The god Ngai has a name from the Bantu language which translates as “the Apportioner”.  Their myths tell them that part of creation was the dispersal or apportioning of Ngai’s gifts to all the different nations on earth.  The Kikuyu people received the skill and implements needed for successful agriculture and they are a farming community.  There are today approximately six million Kikuyu in Kenya which makes them the largest ethnic group in the country.  They call themselves Agikuyu, a variation of the native pronunciation “Gikuyu”.  Gikuyu translates as sycamore tree and “agikuyu” means children of the huge sycamore.

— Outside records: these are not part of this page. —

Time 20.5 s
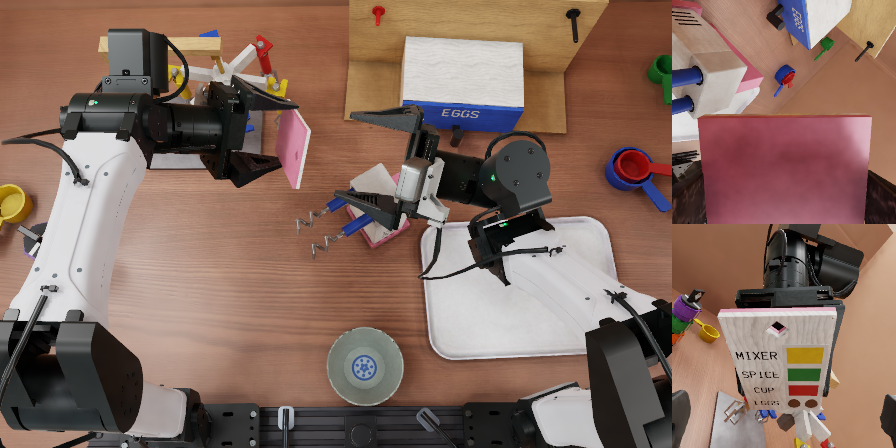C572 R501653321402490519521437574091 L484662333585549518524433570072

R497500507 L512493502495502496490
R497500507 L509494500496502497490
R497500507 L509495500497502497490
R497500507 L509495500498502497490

The Kikuyu have adapted throughout time.  In the 1800’s their music became influenced by European composers.  More recently cinema and food production have gained prominence in this culture.  The Kikuyu believed that Ngai equally distributed gifts of life to all people.  These gifts were equal yet different.  Many might see a tribe living on a mountainside and think “What could they know?”  To me, this culture has had things and life figured out lone before most of us did or do.  They continue to believe in their myths while moving forward to the future.  Whether you are on a mountain slope or living in the middle of a bustling city, it is not a bad way to life.

#153 – True Riches

While early missionaries to the African continent seemed to catalogue hundreds of “heathen gods”, the cultures of Africa have been mostly monotheistic.  What they also have, though, is a deep reverence for and belief in ancestral spirits.   African mythology is reflected not only in the masks of various cultures but in other artwork and their music.  The masks often reflected supposed faces of various spirits.  Even the fabrics were dyed to reflect mythologies and beliefs.

What is especially nice is that many of these myths have survived and are given life today.  They are reflected in the smiles of Africa’s children and tribal hospitality.   All too often we overlook the joy in religion and spirituality.  The true riches of the world’s mythologies are in the joyous living they encourage.

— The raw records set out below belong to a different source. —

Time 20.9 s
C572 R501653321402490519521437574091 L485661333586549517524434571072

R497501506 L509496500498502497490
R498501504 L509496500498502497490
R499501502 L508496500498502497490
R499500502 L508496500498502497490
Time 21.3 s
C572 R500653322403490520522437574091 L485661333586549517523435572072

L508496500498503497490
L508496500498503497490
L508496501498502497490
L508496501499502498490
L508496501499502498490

It may seem that as a native of Louisiana, adopted as an infant, who grew up to become an internationally acclaimed make-up artist Kevyn Aucoin would have nothing in common with African mythology.  However, Aucoin’s philosophy of life really illustrates a recurring theme found in African mythology.  “Today I choose life.  Every morning when I wake up I can choose joy, happiness, negativity, pain…To feel the freedom that comes from being able to continue to make mistakes and choices – today I choose to feel life, not to deny my humanity but embrace it.”

Each sunrise brings each of us a new day, a new chance to embrace life and live.  Whether a farmer on the slope of a mountain in Kenya or a worker on a tomb in the Sahara, African myths not only tell the story of the cradle of civilization, they tell of the riches of life.